After breakfast the following morning, we loaded up and went on a tour of some of the worse affected areas in Pascagoula. Homes leveled, cars in random places, strange debris hanging from the bare trees, huge plywood signs displaying Insurance policy numbers and threatening 'no-trespassing' notes crammed by debris. People were outside, rummaging through their things, attempting a clean up process with tears carpeting their faces.
Our team split into two separate teams and worked on drywalling a church and a house. The church, ironically, was being sponsored by a church in Crawfordsville (something I had written a story about -- the Lord works is such awesome ways).
God used a bunch of non-experienced dry-wallers and did immeasurably more than we thought. By the end of the week, we had given a church, it's family and a single women a fresh start. Some could call it a hope. But what we did was not of us, but of Him, the one who CAN do more than we can ever imagine.
I love all the analogies in this story. Our lives can be shaken, blown around and stripped to the point that we are crawling around in dust and ashes, crying out for a hope.
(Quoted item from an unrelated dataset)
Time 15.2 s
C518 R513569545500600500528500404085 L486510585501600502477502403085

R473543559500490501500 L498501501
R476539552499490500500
That hope is smack dab in front, calling for a step of faith and arms wide open, ready and yearning to give a hug that will last a lifetime.
In the Lord there is HOPE, mercy, forgiveness. The scriptures even say that we can be pressed but not crushed, persecuted yet not abandoned,and struck down, but not destroyed through Christ Jesus.
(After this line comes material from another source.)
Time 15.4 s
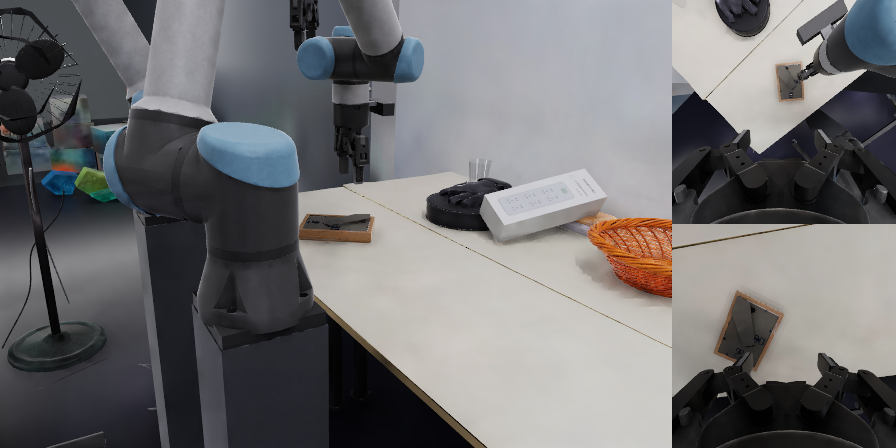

Rough winds will come, rain will come, thunder and lightening will come, but there will always be that one constant LOVE watching over us.
On our last day, we traveled to a bridge that was supposed to take us over to Biloxi. It was destroyed. We got out and walked around the coast area and just stood in awe of how a storm so strong could rip 3 feet of concrete from a steel skeleton of a bridge. In the sand close to the bridge, littered with random debris and tire tracks Amber and I drew a message that will outlast any storm and flood and any pain. Hope. Hope in Jesus Christ.
Through Him and Him only will we understand what Hope truly means.
"Blessed be the God and Father of our Lord Jesus Christ, who according to His abundant mercy has begotten us again to a living hope through the resurrection of Jesus Christ from the dead to an inheritance incorruptible and undefiled and that does not fade away, reserved in heaven for you, who are kept by the power of God through faith for salvation ready to be revealed in the last time." 1 Peter 1:3-5
1 comment:
I cannot imagine the devastation in the gulf, but I do know people whose lives have been shattered by one thing or another, and only the hope of wholeness in Christ can begin to put things back together. Thank God we have Jesus to bring us out of the pit. I am reminded by your post of my favorite quote from Corrie Ten Boom, which I believe I have shared with you: "There is no pit so deep that God is not deeper still."